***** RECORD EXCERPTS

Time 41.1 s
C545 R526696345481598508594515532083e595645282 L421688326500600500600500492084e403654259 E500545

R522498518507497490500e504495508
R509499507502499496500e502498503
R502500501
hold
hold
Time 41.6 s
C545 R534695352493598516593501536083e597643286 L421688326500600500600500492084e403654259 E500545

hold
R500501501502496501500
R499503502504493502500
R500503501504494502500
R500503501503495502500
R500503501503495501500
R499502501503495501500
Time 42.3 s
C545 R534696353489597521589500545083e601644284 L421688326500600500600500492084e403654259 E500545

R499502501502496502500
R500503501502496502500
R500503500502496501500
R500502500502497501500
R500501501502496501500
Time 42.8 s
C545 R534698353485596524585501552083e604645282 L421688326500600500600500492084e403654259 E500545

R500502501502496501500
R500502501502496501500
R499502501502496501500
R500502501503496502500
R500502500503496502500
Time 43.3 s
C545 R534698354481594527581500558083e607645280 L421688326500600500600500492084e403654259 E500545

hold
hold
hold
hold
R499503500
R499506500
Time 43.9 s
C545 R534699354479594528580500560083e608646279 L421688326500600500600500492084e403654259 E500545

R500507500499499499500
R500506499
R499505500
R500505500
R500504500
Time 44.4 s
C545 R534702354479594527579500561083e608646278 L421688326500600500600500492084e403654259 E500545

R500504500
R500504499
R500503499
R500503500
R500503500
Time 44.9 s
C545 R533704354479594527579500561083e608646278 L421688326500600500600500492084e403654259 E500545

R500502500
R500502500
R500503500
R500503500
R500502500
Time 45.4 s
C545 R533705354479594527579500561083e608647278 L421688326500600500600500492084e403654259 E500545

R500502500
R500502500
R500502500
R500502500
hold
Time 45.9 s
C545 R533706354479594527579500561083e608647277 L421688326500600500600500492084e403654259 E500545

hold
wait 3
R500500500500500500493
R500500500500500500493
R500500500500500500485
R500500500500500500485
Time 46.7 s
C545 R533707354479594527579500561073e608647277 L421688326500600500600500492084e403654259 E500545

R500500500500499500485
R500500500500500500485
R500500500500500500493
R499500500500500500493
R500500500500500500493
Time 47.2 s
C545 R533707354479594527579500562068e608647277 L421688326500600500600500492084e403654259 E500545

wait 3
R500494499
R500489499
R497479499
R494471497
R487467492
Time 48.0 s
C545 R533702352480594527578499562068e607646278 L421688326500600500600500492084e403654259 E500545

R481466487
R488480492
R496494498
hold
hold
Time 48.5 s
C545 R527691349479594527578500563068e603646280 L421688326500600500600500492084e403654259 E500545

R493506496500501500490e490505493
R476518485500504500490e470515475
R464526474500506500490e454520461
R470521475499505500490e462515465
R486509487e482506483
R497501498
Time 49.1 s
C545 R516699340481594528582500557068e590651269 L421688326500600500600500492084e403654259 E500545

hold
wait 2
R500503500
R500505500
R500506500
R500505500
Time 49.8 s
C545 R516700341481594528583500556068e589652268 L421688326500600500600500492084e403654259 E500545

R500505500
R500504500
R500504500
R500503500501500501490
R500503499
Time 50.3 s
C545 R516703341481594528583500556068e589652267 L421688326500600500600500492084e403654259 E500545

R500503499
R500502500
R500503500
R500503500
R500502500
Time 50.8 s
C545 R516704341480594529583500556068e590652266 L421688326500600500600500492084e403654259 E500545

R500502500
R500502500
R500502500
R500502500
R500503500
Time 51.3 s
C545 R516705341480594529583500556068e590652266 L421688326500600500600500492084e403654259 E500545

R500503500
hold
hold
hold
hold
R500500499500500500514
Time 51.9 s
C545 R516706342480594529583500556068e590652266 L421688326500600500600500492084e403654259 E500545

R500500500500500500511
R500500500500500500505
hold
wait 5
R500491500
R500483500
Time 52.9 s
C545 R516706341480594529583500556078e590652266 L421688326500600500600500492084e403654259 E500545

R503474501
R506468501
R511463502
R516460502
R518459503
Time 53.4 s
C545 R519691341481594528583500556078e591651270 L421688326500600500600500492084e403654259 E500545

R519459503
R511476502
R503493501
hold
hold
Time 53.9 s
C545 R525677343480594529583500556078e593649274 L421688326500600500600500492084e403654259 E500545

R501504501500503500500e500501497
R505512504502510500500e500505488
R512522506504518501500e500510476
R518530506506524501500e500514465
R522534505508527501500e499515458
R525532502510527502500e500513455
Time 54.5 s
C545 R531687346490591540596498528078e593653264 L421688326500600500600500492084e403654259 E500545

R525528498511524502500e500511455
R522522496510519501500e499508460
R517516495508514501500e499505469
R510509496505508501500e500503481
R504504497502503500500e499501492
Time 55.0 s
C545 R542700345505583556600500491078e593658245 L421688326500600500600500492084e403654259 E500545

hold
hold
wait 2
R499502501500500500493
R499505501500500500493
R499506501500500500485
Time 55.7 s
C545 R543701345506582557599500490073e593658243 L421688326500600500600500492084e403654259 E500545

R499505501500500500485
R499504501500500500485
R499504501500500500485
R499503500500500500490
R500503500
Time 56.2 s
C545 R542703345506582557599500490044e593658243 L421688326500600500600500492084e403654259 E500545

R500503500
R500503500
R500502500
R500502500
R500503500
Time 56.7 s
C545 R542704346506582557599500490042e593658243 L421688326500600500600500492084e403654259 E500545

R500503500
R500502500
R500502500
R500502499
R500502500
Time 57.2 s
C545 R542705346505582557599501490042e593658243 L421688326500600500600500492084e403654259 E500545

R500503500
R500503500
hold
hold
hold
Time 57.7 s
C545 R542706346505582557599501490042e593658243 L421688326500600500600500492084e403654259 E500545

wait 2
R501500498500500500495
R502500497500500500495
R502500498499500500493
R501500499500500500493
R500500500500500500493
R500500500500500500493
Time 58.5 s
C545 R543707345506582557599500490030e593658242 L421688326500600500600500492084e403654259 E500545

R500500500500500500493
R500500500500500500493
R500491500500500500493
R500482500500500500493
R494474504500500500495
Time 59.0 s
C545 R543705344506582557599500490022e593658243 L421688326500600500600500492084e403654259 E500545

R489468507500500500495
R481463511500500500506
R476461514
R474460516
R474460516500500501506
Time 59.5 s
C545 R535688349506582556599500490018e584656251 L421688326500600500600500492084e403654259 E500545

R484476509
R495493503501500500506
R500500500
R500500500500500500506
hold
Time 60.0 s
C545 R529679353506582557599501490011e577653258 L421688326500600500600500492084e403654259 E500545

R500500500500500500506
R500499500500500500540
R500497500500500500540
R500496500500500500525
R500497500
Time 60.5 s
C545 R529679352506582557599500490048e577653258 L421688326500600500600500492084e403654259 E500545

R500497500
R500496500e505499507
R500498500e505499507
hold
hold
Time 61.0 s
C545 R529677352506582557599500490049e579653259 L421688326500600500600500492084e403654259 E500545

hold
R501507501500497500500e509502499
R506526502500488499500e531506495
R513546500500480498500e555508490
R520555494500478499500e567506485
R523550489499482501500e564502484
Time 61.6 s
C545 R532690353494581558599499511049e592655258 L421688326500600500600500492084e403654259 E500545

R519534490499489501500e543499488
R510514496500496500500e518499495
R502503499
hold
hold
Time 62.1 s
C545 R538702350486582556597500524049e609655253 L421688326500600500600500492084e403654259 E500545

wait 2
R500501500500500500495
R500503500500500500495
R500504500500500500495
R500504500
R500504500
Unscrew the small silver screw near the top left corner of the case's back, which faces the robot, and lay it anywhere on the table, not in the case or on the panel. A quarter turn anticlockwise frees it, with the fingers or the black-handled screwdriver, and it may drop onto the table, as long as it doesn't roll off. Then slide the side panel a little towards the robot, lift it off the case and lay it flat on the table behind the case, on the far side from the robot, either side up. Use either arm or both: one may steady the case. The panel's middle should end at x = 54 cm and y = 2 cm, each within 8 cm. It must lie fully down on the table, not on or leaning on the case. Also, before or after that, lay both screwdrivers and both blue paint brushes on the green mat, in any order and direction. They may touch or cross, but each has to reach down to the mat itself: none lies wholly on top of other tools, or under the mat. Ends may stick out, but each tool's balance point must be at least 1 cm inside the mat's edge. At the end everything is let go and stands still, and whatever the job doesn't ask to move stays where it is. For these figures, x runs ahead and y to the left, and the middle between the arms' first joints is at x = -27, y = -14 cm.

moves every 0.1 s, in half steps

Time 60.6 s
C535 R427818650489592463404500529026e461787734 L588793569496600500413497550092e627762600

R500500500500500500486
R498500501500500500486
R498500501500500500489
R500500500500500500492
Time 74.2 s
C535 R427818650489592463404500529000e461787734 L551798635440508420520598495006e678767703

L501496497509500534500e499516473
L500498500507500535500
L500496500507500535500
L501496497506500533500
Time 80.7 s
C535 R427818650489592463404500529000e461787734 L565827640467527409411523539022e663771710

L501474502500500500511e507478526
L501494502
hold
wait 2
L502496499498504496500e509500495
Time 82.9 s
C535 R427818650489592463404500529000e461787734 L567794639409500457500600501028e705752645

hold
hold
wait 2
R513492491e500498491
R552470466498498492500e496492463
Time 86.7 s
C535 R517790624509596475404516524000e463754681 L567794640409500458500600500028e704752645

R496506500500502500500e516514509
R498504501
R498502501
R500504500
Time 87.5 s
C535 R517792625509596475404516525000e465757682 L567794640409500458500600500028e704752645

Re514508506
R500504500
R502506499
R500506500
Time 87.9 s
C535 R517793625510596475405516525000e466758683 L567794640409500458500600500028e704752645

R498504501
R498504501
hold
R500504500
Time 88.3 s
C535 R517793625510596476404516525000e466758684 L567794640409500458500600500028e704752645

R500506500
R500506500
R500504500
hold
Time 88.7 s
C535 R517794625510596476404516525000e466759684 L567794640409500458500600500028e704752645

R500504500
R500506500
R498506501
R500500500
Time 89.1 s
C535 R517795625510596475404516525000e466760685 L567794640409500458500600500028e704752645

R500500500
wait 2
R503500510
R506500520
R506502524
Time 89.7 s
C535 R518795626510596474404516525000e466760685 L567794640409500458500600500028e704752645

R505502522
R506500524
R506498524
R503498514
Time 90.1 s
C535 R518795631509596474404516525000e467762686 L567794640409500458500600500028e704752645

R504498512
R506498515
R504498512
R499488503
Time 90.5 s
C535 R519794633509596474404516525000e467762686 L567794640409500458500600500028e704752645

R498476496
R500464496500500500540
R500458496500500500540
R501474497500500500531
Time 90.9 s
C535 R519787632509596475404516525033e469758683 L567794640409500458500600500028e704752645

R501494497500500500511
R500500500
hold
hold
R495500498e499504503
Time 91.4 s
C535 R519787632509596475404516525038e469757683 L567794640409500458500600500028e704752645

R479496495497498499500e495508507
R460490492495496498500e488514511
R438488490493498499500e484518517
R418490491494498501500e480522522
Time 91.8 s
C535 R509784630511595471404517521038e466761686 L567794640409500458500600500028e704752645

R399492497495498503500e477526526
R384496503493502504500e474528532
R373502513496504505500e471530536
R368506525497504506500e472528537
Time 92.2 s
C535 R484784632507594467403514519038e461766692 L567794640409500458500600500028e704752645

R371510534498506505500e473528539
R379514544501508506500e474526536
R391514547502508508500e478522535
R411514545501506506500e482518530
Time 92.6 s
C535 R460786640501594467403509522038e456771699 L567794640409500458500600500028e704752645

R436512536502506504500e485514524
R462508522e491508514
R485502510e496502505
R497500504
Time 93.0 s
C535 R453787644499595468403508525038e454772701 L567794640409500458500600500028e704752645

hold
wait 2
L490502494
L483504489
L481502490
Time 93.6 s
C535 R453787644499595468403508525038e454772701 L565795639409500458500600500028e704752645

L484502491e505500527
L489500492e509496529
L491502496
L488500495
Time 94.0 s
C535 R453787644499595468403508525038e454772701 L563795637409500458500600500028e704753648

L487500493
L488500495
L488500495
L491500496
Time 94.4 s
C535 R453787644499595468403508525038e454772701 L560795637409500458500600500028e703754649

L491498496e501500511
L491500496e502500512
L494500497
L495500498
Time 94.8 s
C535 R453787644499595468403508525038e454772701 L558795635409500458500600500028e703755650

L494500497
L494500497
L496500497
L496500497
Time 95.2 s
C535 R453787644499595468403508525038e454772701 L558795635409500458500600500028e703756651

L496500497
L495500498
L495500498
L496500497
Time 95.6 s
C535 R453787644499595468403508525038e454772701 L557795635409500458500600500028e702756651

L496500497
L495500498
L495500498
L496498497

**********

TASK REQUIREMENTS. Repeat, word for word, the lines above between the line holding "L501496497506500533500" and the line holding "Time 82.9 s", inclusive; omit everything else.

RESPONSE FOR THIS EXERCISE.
L501496497506500533500
Time 80.7 s
C535 R427818650489592463404500529000e461787734 L565827640467527409411523539022e663771710

L501474502500500500511e507478526
L501494502
hold
wait 2
L502496499498504496500e509500495
Time 82.9 s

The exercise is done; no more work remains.